Git-Native, AI-Native MBSE

Reqvire brings Model-Based Systems Engineering into the Git workflow as a semantic engineering graph for building verifiable and traceable systems. Instead of keeping system models in a separate tool and requirements in separate documents, Reqvire stores the semantic engineering graph as structured Markdown that can be reviewed, validated, queried, and used by AI assistants.

The model is not just a requirements list. It is an engineering knowledge graph connecting:

  • ontologies
  • capabilities
  • requirements
  • refinements
  • verification evidence
  • implementation artifacts

Where Reqvire Fits

Reqvire is converging at the intersection of:

  • SysML and MBSE
  • knowledge graphs
  • ontology-driven engineering
  • semantic engineering
  • context engineering
  • AI-native development infrastructure

It keeps MBSE traceability and lifecycle discipline, but represents the model in a Git-native form that software teams and AI systems can both use.

What MBSE Means Here

Model-Based Systems Engineering shifts engineering from static documents toward connected models of system meaning, behavior, obligations, interfaces, verification, and evidence.

In Reqvire, that model remains lightweight and Git-native:

  • Ontologies define reusable domain meaning.
  • Capabilities define stable operational or system abilities.
  • Requirements define implementable obligations.
  • Refinements capture behavioral, state, semantic, input/output, constraint, and specification detail.
  • Verifications prove that obligations and capability expectations are met.
  • Implementation artifacts show where requirements and evidence are realized.

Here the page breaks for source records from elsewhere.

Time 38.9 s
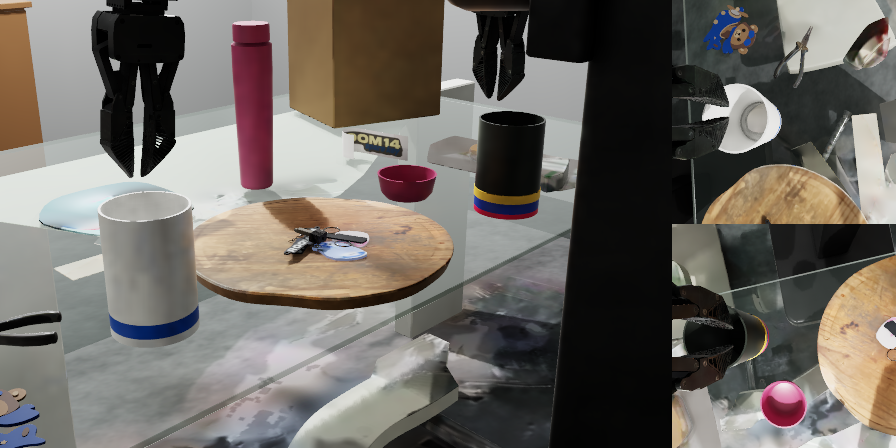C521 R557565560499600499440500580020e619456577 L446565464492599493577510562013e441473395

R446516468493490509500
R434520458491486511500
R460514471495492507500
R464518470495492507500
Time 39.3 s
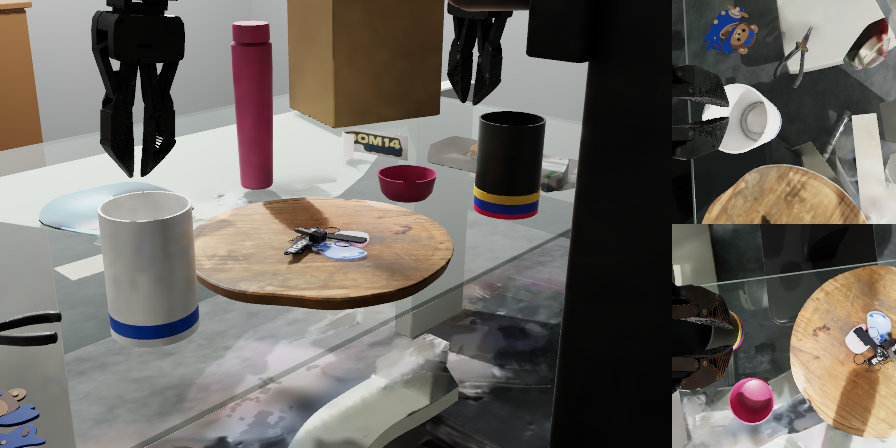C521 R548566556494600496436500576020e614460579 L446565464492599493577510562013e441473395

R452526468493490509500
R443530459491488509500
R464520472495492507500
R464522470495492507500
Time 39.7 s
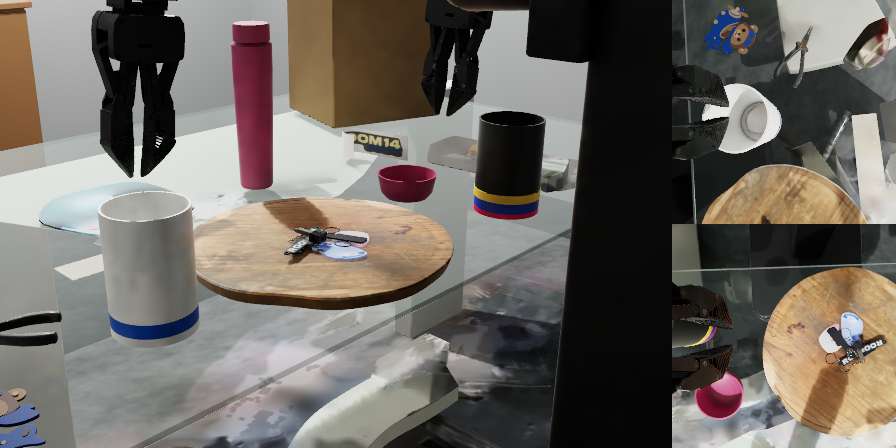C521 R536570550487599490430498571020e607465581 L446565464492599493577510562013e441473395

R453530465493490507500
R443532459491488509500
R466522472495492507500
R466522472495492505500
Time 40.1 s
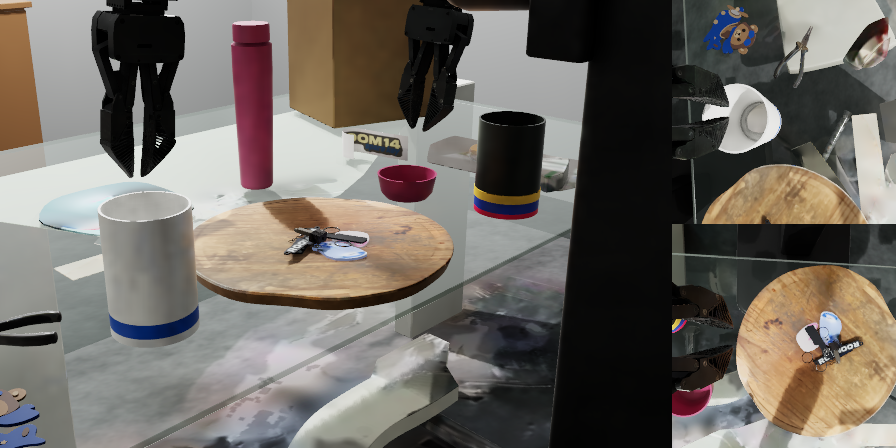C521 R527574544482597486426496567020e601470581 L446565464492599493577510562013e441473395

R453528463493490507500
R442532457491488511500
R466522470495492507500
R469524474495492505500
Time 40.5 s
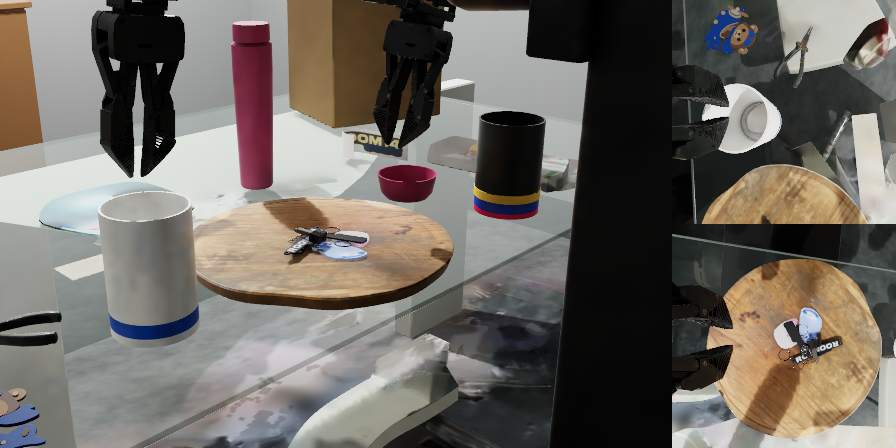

This makes the model useful to systems engineers, software engineers, reviewers, compliance stakeholders, and AI systems.

Why Capabilities Matter

Capabilities are the semantic bridge between domain meaning and implementable work. They describe what the system is able to accomplish without locking the model to a UI screen, deployment artifact, ticket, or code module.

Good capabilities are stable, decomposable, implementation-independent, and verifiable. They provide durable traceability anchors for requirement clusters, ontology context, verification evidence, and architecture impact.

AI-Native Context

Reqvire models are intentionally readable by both humans and AI systems. The graph gives assistants structured context for:

  • finding relevant requirements before editing code
  • understanding capability intent
  • resolving ontology vocabulary
  • checking verification and implementation evidence
  • generating implementation tasks
  • explaining change impact
  • maintaining traceability during refactors

AI can work from the same versioned model that engineers review in pull requests.

Typical Workflow

  1. Define or refine capability intent.
  2. Attach ontology context that gives the capability stable domain meaning.
  3. Derive requirements that specify the capability.
  4. Add refinements for behavior, state, constraints, I/O, semantic contracts, or detailed specifications.
  5. Link requirements and capabilities to verification elements.
  6. Link requirements and evidence-backed verifications to implementation artifacts.
  7. Run validation, coverage, traces, and change impact before review.

Benefits

  • Less drift: requirements, semantic meaning, verification, and implementation evidence stay linked.
  • Better reviews: pull requests can show impact and coverage in the same repository as the code.
  • Better AI context: assistants reason from a structured graph instead of scattered prose.
  • Better lifecycle traceability: changes propagate through capabilities, requirements, verifications, and artifacts.
  • Lower process overhead: the model stays in Markdown and Git rather than a separate heavyweight tool.

Reqvire makes MBSE a practical, reviewable, AI-ready extension of everyday engineering work.